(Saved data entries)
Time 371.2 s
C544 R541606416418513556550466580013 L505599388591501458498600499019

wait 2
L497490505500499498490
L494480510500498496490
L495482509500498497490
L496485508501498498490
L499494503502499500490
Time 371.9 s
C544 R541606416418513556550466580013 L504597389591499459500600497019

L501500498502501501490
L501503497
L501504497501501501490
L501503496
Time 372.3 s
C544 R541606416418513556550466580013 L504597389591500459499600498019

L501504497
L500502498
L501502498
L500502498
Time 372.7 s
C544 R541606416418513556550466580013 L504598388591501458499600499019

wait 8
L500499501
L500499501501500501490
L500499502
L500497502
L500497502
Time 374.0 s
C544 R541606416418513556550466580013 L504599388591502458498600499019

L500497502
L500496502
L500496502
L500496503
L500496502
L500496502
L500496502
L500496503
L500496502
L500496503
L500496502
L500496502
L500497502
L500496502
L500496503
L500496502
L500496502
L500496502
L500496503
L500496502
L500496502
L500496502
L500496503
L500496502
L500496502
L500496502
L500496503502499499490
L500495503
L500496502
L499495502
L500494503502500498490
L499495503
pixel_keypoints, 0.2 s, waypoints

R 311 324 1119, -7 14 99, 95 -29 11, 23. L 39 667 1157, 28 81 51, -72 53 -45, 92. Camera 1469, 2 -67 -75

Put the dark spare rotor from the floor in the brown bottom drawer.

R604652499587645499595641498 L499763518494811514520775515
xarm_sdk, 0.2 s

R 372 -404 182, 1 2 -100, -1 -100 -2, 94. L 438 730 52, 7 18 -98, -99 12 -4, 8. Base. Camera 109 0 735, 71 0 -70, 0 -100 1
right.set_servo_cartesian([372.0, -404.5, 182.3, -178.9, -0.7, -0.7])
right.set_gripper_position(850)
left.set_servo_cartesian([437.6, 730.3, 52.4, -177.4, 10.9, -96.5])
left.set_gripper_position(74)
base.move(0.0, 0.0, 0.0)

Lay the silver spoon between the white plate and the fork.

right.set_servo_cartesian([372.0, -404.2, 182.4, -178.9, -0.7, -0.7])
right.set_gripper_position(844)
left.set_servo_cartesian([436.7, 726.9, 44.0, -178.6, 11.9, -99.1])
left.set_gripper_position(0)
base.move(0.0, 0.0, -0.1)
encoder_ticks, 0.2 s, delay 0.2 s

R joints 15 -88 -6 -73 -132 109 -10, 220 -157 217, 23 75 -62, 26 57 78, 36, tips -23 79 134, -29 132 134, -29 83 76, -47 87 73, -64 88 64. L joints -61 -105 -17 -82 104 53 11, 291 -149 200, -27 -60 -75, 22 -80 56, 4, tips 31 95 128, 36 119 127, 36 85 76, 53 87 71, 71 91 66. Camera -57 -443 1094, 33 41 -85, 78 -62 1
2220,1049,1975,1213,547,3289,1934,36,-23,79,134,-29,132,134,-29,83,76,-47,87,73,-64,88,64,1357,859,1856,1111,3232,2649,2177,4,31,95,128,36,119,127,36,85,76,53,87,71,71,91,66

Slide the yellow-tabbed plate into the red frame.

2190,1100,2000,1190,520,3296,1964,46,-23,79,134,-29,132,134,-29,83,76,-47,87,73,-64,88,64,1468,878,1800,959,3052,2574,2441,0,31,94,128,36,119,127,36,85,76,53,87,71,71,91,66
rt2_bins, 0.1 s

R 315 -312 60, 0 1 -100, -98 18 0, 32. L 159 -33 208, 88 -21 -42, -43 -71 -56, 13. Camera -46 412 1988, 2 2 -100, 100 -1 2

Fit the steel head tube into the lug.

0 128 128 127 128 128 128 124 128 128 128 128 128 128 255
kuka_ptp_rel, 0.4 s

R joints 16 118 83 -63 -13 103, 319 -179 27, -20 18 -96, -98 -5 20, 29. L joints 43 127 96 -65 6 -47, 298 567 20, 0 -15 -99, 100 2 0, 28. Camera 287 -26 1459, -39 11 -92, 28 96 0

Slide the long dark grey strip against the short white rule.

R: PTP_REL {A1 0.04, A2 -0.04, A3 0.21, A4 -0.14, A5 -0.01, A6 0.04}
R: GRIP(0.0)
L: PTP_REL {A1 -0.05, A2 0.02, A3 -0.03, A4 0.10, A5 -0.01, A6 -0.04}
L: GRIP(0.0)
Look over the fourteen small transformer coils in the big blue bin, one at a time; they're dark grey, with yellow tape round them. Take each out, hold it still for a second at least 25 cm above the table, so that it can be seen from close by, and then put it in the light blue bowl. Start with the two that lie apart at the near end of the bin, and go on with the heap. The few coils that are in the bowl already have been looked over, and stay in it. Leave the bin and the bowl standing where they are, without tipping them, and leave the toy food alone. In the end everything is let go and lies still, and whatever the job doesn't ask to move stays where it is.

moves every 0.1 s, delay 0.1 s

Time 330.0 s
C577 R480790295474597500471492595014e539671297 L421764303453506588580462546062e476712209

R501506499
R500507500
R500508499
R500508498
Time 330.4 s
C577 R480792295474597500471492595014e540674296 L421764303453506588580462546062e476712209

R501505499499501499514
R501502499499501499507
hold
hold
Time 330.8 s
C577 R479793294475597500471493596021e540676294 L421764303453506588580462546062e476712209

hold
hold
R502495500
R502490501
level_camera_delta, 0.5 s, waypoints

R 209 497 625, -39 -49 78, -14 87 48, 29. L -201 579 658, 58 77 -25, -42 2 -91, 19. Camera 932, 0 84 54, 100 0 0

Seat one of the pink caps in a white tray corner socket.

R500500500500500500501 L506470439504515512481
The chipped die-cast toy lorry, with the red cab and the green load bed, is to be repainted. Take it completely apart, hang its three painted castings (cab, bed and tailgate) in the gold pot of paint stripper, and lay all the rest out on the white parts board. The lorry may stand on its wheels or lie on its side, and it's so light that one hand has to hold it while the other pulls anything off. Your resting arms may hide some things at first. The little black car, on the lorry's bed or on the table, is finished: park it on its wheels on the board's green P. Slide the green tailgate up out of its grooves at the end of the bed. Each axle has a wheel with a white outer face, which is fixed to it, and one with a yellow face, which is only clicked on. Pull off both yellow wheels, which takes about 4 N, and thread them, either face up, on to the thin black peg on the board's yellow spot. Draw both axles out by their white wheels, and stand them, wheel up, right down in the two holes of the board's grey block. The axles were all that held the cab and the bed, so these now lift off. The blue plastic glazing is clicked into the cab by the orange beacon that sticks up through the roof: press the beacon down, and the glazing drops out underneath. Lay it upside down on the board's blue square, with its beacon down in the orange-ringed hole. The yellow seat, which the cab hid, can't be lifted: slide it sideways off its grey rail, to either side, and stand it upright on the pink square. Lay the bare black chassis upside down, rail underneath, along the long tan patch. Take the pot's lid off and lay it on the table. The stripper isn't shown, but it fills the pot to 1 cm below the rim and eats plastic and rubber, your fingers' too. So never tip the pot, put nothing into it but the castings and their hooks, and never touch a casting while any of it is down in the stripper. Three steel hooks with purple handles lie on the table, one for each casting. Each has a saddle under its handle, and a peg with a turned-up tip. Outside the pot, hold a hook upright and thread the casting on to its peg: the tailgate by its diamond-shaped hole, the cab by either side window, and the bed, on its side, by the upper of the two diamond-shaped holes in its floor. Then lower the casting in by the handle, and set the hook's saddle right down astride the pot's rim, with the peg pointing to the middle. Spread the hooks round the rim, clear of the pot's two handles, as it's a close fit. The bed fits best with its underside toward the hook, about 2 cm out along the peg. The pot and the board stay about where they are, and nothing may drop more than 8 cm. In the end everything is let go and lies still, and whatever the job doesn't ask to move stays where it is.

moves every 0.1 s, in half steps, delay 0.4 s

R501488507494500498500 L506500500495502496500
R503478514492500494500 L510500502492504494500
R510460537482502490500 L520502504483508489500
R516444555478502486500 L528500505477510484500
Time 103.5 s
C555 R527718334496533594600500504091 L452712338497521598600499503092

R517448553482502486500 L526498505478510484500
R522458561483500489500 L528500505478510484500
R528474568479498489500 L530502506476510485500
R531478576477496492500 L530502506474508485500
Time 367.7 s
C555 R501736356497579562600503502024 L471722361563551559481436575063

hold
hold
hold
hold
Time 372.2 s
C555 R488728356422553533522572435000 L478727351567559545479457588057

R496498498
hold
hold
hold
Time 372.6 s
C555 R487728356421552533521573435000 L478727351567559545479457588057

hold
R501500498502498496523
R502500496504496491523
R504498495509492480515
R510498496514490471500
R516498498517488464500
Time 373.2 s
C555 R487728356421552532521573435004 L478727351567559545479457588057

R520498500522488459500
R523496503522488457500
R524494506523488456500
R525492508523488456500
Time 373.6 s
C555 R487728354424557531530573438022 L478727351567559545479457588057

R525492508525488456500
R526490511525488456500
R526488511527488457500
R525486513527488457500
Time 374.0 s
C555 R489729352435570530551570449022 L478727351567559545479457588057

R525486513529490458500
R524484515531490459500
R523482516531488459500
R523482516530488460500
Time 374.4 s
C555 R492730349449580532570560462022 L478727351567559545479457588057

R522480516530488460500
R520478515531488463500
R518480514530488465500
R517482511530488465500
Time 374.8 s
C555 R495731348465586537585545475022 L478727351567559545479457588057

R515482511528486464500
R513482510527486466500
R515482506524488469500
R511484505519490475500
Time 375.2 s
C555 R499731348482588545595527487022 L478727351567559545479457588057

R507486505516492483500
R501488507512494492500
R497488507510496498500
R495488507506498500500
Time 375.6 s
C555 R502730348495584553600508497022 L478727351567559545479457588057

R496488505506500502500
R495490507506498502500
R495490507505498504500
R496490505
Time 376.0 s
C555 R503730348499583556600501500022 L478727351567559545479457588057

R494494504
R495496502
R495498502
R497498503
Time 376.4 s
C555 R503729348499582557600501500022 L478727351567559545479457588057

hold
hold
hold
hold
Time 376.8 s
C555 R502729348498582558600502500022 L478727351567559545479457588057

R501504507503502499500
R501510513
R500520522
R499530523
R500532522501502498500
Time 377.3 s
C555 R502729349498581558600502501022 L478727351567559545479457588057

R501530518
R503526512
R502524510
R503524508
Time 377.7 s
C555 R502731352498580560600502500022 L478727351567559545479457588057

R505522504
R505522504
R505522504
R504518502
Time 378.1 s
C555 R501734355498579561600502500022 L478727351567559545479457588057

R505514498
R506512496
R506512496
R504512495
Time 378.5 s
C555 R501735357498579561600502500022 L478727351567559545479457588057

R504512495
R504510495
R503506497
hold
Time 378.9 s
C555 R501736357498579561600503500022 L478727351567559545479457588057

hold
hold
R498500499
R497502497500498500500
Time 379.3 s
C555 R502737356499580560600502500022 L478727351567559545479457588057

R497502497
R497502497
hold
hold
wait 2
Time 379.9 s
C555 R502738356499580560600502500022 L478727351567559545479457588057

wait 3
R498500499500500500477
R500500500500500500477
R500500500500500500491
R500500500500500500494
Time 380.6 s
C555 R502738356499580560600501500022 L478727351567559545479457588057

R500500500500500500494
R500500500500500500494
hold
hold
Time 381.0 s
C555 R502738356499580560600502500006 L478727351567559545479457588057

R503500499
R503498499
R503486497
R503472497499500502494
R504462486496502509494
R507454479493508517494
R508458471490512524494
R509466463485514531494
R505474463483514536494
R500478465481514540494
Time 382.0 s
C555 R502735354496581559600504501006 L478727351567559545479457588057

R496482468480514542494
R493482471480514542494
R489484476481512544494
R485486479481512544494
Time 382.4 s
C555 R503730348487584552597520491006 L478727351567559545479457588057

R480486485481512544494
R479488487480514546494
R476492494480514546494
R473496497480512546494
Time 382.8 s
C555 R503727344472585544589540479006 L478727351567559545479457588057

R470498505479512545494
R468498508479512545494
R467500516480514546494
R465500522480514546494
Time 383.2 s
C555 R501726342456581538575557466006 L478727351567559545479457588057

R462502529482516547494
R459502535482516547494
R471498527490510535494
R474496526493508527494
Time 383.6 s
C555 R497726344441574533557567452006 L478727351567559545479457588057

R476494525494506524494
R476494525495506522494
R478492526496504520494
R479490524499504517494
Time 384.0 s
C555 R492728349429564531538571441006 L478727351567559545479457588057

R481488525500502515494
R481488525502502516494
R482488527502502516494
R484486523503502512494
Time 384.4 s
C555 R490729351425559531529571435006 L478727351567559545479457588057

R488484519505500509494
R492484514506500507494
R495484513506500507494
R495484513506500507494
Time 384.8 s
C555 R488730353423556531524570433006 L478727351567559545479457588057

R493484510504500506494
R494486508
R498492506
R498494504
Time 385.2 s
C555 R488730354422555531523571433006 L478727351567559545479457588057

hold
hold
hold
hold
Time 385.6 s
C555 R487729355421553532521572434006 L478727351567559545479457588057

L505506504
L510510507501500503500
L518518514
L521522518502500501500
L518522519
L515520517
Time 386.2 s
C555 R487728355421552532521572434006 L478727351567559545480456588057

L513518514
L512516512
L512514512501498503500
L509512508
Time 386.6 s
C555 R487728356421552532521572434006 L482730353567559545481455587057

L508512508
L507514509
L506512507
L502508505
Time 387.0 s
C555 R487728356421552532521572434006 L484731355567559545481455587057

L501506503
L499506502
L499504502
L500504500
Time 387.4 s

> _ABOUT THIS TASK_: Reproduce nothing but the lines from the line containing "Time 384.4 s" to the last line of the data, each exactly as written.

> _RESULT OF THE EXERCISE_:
Time 384.4 s
C555 R490729351425559531529571435006 L478727351567559545479457588057

R488484519505500509494
R492484514506500507494
R495484513506500507494
R495484513506500507494
Time 384.8 s
C555 R488730353423556531524570433006 L478727351567559545479457588057

R493484510504500506494
R494486508
R498492506
R498494504
Time 385.2 s
C555 R488730354422555531523571433006 L478727351567559545479457588057

hold
hold
hold
hold
Time 385.6 s
C555 R487729355421553532521572434006 L478727351567559545479457588057

L505506504
L510510507501500503500
L518518514
L521522518502500501500
L518522519
L515520517
Time 386.2 s
C555 R487728355421552532521572434006 L478727351567559545480456588057

L513518514
L512516512
L512514512501498503500
L509512508
Time 386.6 s
C555 R487728356421552532521572434006 L482730353567559545481455587057

L508512508
L507514509
L506512507
L502508505
Time 387.0 s
C555 R487728356421552532521572434006 L484731355567559545481455587057

L501506503
L499506502
L499504502
L500504500
Time 387.4 s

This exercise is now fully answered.